Dead battery, flat tire, locked out, empty tank, call (404) 595-9776. If it's a ten-minute fix, that's all we'll charge you for.
Common Questions
- How much does roadside assistance cost in Atlanta?
- Jump starts, lockouts and tire changes each run a flat service-call price, less than a tow. Fuel delivery is the service call plus the gas itself. Exact numbers are on our rates page and quoted on the phone before anyone rolls.
- Do I need a membership?
- No. No annual fee, no plan, no upsell call afterward. You pay for the service you got, once.
- My car started after the jump. Do I still owe anything?

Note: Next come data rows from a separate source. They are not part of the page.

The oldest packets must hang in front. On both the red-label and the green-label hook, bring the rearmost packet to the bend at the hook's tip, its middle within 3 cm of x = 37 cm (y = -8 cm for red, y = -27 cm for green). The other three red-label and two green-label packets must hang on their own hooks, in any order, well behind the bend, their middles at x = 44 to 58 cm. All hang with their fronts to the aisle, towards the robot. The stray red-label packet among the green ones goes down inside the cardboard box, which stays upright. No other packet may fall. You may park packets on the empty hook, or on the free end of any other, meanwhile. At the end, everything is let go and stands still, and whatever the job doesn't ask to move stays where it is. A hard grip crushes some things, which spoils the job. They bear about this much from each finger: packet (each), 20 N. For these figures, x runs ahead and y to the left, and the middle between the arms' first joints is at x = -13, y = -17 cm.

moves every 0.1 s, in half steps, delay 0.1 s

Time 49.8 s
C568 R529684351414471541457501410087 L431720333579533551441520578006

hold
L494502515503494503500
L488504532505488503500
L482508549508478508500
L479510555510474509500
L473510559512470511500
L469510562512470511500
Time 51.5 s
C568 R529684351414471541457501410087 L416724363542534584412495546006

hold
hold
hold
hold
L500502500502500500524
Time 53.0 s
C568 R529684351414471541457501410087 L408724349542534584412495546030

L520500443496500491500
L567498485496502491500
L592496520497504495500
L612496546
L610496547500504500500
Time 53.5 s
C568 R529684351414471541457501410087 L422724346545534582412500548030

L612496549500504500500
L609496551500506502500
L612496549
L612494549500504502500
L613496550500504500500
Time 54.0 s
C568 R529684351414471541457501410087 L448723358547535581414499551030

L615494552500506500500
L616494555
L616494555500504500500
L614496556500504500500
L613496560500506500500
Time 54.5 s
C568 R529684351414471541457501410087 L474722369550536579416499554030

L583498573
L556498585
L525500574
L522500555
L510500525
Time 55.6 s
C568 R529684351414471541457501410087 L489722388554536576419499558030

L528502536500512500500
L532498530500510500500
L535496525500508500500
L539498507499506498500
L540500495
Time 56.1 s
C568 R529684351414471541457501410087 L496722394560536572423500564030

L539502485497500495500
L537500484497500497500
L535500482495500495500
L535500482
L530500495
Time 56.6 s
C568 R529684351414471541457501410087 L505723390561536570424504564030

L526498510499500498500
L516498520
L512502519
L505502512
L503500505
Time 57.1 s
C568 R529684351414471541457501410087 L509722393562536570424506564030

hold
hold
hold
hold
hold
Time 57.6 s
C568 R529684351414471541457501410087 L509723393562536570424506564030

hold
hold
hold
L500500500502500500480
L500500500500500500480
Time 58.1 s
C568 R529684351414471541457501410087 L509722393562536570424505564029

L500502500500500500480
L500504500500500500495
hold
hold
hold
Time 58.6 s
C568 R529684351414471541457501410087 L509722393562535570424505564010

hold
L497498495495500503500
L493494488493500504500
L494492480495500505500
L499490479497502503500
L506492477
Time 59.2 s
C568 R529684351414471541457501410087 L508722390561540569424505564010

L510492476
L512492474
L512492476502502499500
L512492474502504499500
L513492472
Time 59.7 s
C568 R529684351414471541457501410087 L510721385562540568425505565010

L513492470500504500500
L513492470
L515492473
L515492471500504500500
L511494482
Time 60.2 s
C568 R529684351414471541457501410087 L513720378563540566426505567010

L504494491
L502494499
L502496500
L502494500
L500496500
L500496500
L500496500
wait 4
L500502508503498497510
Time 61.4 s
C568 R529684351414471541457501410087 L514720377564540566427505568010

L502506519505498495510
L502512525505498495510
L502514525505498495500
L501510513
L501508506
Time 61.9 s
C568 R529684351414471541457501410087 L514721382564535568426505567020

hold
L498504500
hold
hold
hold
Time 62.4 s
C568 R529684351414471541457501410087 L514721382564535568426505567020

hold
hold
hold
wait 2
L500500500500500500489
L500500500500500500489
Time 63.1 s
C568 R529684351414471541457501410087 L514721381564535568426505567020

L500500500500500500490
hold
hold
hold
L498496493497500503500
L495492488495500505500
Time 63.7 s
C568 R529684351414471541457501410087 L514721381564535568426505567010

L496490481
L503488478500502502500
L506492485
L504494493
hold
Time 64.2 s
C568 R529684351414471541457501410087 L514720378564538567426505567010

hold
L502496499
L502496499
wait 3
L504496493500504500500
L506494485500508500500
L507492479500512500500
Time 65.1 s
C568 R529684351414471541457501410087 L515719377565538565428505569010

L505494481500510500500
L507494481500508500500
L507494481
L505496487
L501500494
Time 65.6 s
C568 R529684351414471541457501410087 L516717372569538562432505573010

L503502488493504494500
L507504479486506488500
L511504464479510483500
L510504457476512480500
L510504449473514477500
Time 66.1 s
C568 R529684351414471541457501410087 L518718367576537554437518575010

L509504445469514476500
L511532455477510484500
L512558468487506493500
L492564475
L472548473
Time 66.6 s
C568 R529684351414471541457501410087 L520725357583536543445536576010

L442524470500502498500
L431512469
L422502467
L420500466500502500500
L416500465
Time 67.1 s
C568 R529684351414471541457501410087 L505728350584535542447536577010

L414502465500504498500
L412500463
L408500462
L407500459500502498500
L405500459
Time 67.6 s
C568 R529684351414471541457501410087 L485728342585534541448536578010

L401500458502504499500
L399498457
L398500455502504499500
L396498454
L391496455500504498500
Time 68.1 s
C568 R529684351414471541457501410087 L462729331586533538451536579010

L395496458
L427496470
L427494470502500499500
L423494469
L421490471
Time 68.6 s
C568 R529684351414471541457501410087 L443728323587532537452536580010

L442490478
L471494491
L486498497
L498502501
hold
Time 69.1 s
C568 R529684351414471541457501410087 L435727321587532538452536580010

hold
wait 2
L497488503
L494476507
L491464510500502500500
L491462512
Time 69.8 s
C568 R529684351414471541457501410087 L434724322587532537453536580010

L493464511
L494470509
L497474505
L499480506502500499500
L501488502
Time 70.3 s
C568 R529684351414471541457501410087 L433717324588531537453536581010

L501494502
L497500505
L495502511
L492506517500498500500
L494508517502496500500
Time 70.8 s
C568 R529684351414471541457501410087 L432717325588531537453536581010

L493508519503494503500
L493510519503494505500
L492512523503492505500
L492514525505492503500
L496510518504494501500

- Just the jump start call, and you'll know that price before we head out. If the battery test shows it won't survive the week, we'll tell you, but what you do about it is your business.
- Can you fix my car on the roadside?
- Small things, sometimes. Batteries, tires, fuel, a loose clamp. Anything that needs parts or a lift means a tow to a shop, and we'll say so plainly instead of experimenting on the shoulder.